Não existem horários rígidos para as refeições, tampouco limites de quantidade de alimento ou líquido. Nas chamadas “dietas de conforto”, as preferências do paciente prevalecem.
É importante que o ato de se alimentar tenha significado, como um prato que traga boas recordações, um doce feito com carinho por um familiar ou a possibilidade de um ente querido servir a refeição, reforçando o laço afetivo.

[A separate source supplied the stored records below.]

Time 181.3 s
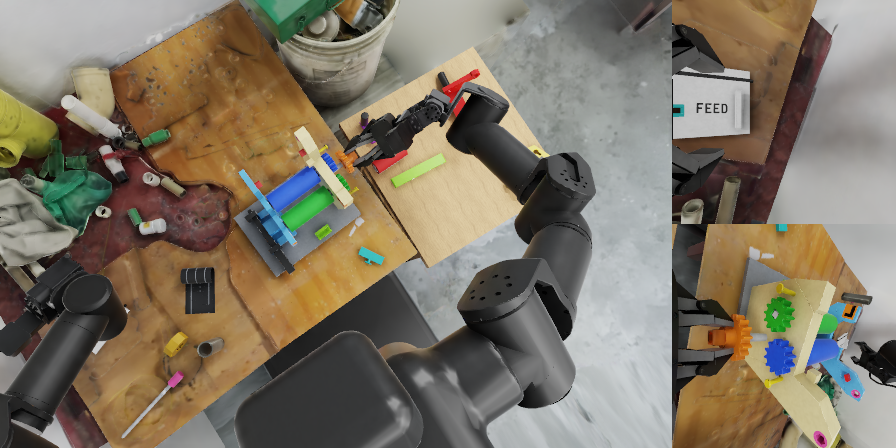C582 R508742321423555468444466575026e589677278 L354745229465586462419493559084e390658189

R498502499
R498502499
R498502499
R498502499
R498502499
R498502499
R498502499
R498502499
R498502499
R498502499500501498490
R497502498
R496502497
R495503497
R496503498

Para aqueles que enfrentam doenças em estágio avançado e não conseguem mais ingerir alimentos de forma adequada, pode-se optar por fórmulas nutricionais fornecidas via sonda, que é um tubo inserido pelo nariz até o estômago ou intestino.

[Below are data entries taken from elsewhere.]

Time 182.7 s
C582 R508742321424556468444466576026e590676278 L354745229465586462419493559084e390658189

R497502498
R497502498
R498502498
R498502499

Se o sistema digestivo não está funcionando eficazmente e a absorção dos nutrientes se torna inviável, a nutrição parenteral pode ser uma alternativa, oferecendo soluções líquidas diretamente na corrente sanguínea.
Essas intervenções, como a nutrição por sonda ou por meio de cateteres, têm como única finalidade fornecer nutrientes ao organismo. No entanto, essa abordagem não tem mostrado eficácia em prolongar a vida, curar ou controlar a doença, e pode até trazer desconfortos e riscos de infecções, além de não proporcionar prazer algum.
Na fase terminal, o corpo passa por transformações, ajustando-se a uma nova realidade que exige menos esforço funcional. Comumente, o sistema gastrointestinal se torna intolerante, e sintomas como vômitos, distensão abdominal, constipação ou diarreia podem se agravar com a introdução de grandes quantidades de alimentos.
Para pacientes cardíacos, a quantidade de líquido consumido pode impactar diretamente sobrecarregando o coração, levando a dificuldades respiratórias e ao inchaço das extremidades.
A equipe de cuidados deve sempre avaliar o que é mais benéfico: a nutrição está contribuindo para a qualidade de vida ou apenas gerando sofrimento? Muitas vezes, o que faz sentido para a família pode não se aplicar na realidade do paciente.
Quando se busca o bem-estar do paciente, iniciar uma dieta enteral assim que ele não consegue mais se alimentar por via oral nem sempre é a melhor solução. O mesmo se aplica ao descontinuar dietas que apresentam mais ônus do que benefícios.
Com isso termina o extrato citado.